RE: Bug in how capabilities

From: Linda Walsh (law@sgi.com)
Date: Wed May 31 2000 - 17:59:16 EST


> -----Original Message-----
> From: Pavel Machek [mailto:pavel@suse.cz]

> So what? I can not execute setuid shell, but I can freely do anything
> I could do with the shell. I'll add myself to
> ~root/.ssh/authorized_keys instead of running root shell. This is
> called security by obscurity.
>
> (Still it can be a little bit usefull.)
> Pavel
> --
> I'm pavel@ucw.cz. "In my country we have almost anarchy and I don't care."
> Panos Katsaloulis describing me w.r.t. patents me at discuss@linmodems.org
>

---

It's only a piece of the puzzle -- you came in via what route? A daemon running with LUID=daemon? Ooooo....LUID daemon is editing files in /root. I'd guess that would be a big-time redflag. Or say you managed to do an 'su' from user mrevil -- RT-Audit daemon (user-provided) detects that LUID=george is editing a root file, user mrevil is not in group 'wheel', or 'sysadmins' or is not in a known memory resident list of sysadmins -- bad mrevil...action:signal(SIGKILL).
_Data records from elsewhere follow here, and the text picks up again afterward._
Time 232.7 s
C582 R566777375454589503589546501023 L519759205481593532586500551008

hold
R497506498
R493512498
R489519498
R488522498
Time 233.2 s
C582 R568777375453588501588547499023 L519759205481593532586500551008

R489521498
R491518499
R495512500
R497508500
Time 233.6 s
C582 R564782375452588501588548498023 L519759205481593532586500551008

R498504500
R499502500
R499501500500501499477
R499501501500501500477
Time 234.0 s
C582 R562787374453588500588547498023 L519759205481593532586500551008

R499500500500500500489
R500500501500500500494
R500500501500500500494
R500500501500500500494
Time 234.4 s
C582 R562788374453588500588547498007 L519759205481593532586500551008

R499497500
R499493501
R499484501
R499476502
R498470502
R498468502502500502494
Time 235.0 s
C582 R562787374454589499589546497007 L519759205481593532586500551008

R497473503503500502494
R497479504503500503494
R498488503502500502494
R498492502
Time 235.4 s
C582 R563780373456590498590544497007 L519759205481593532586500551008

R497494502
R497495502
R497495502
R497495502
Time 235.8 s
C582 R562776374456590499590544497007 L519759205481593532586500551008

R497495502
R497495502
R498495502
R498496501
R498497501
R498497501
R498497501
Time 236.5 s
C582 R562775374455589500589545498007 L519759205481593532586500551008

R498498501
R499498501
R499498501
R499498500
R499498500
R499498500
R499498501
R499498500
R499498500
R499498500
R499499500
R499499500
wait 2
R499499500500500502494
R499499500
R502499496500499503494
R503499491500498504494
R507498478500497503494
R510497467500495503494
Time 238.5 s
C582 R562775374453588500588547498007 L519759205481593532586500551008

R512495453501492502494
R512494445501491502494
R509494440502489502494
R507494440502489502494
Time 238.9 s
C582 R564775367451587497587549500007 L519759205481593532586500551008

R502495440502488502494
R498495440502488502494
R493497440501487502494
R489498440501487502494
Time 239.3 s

If you are looking for one solution that will solve all your problems I have nothing to offer. Think of security features like extra bits in an encryption key. The more layers (bits) you add the more difficult it is to crack system security. The only 100% secure system is one to which no one has access and nothing will cause the machine to go out of "secure state" (secure state=off). Not too useful. Using a GOOGLE-PLEX (10^(10^100) bit encryption key wouldn't be too useful neither since it'd take forever to generate. But even 512 bit keys are now vulnerable to cracking with an optoelectronic device (TWINKLE, ref. http://cryptome.org/twinkle.eps) -- meaning 1024 bit keys are next on the horizon.

I'm just wanting to get Linux *verified*/*certified* as having basic levels of security common in all large systems manufacturers -- things that are or will be required for us to enter certain marketplaces.